BAHAHAHAHAHAHAHAHAHAHAHAHAHAHAAHAHA.

ngh.. going to amy's party now. another hole in my pocket. i shall not go out for the next three weeks.

Saturday, August 12, 2006

ater a long long time..

ngh. this is for you, esther.

i'm at jane's, and i'm using andrew's laptop to do this.

yup, that means that i still don't have internet at home.

worse, i found out that our area doesn't actually have ADSL... and my mum has realized that she just cannot bear to go back to dial-up since we've gotten so used to broadband. i haven't been on msn for 19 days.

random change of topic.

karina and amy were sitting together in class the other day. they don't get along very well, not because they can't, but because they find it wrong. it's kinda like if william and moey started going out - they could, but it'd be totally wrong.

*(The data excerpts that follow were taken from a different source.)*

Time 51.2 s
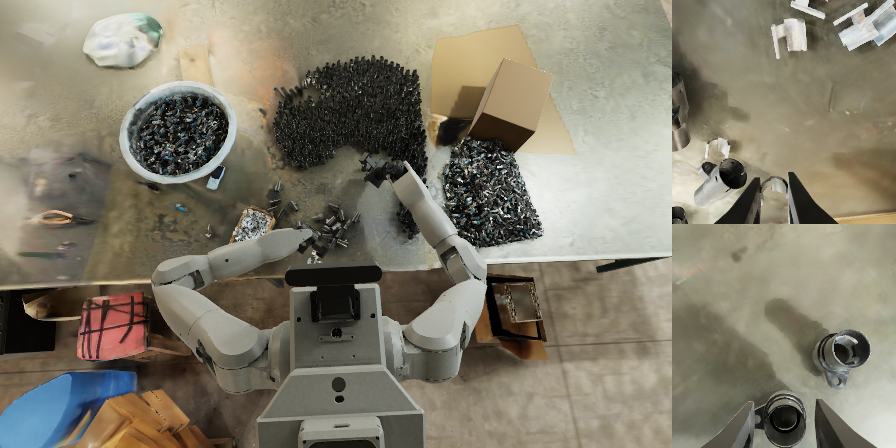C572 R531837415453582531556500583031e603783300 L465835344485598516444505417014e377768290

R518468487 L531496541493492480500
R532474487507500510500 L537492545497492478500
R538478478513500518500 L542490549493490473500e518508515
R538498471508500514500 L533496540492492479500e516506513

anyway, amy was fiddling around with karina's stuff, and she picked up one of karina's pens. karina exploded...

"AMY!! DON'T TOUCH THAT. it's from my grandmother!!!!
i stole it."

my my, that girl has a gift.

went to mcdougall park for games/minisports with the youth today. we spent more time chasing swans and feeling nauseous than participating in the games [which were made up of a three-legged race where everybody hopped, a sack race where everybody hopped, and a blindfolded-egg-on-spoon race where everybody yelled]...

there was this family of swans: a mother leading the way, a father bringing up the rear, and six or seven little babies in between. i went to wash my hands and spotted them on my way back. i 'detoured', as cheng loon put it, and then a whole bunch of us started stalking the swans. there was a brief argument about what they actually were [cheng loon told andrew they were geese], and then the goslings/swanlings/chicks/ducklings/BABIES/ swam away.

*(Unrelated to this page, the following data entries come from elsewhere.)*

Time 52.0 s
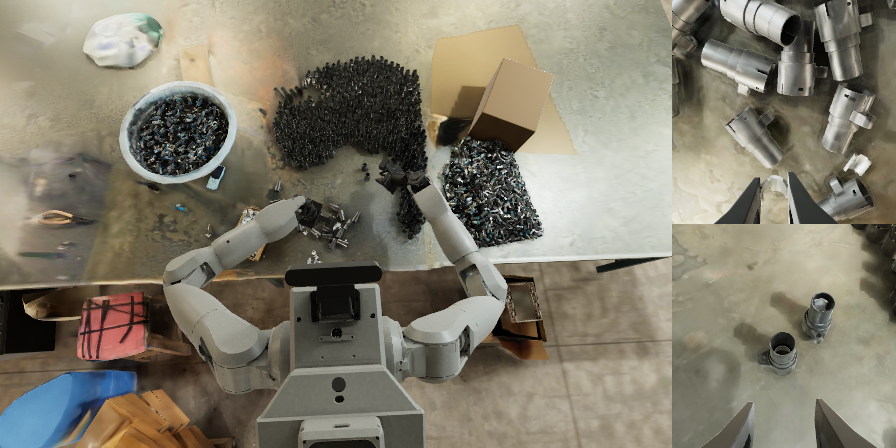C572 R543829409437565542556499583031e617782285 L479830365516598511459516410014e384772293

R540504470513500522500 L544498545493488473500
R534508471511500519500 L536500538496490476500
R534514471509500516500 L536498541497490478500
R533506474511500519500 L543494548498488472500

i left my camera back near the bbq pit. damn.

then there was the playground. we had a lot of fun on the carousel, and in the end everybody was dizzy and sick and had the urge to puke. yu jhyn actually did puke, we all saw it. the guys managed to play soccer on the carousel while it was spinning.

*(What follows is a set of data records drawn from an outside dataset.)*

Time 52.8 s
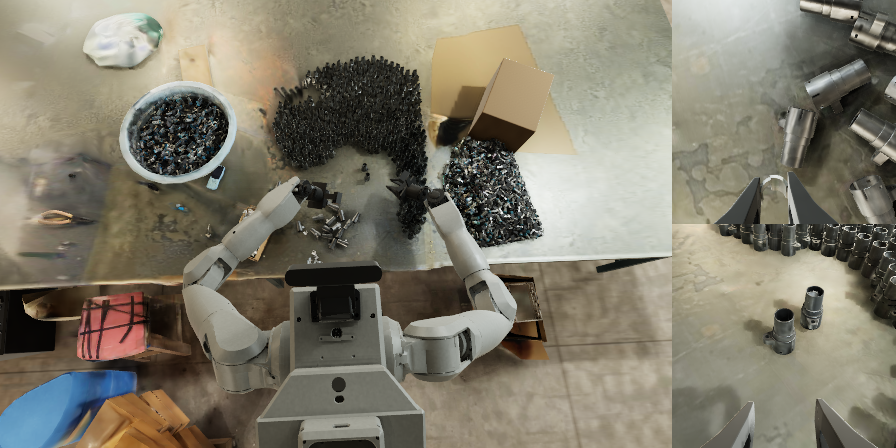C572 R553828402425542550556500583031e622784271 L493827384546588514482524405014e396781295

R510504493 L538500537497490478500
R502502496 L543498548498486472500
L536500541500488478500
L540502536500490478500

then kim the awesomest built a house. as i told my servant [cheng loon], designer [esther], and materials collecter [sarah], i was doing the government a great service by building cheap community housing, which could house many insects like ants and cockroaches. why would i do that? well, i'm a believer in equal rights, and if humans have houses, then so should anthropods [or is it arthropods??]. i should receive a nobel prize man. which one? NOBEL PEACE PRIZE LA!! why? because i've forged peaceful alliances with the spider community by building that house.

ohmygoodness i'm so high. we made the little house out of wood and rope, and had an organic, untreated floor made of real authentic timber. yeah, sticks, grass, and bark held our little house together.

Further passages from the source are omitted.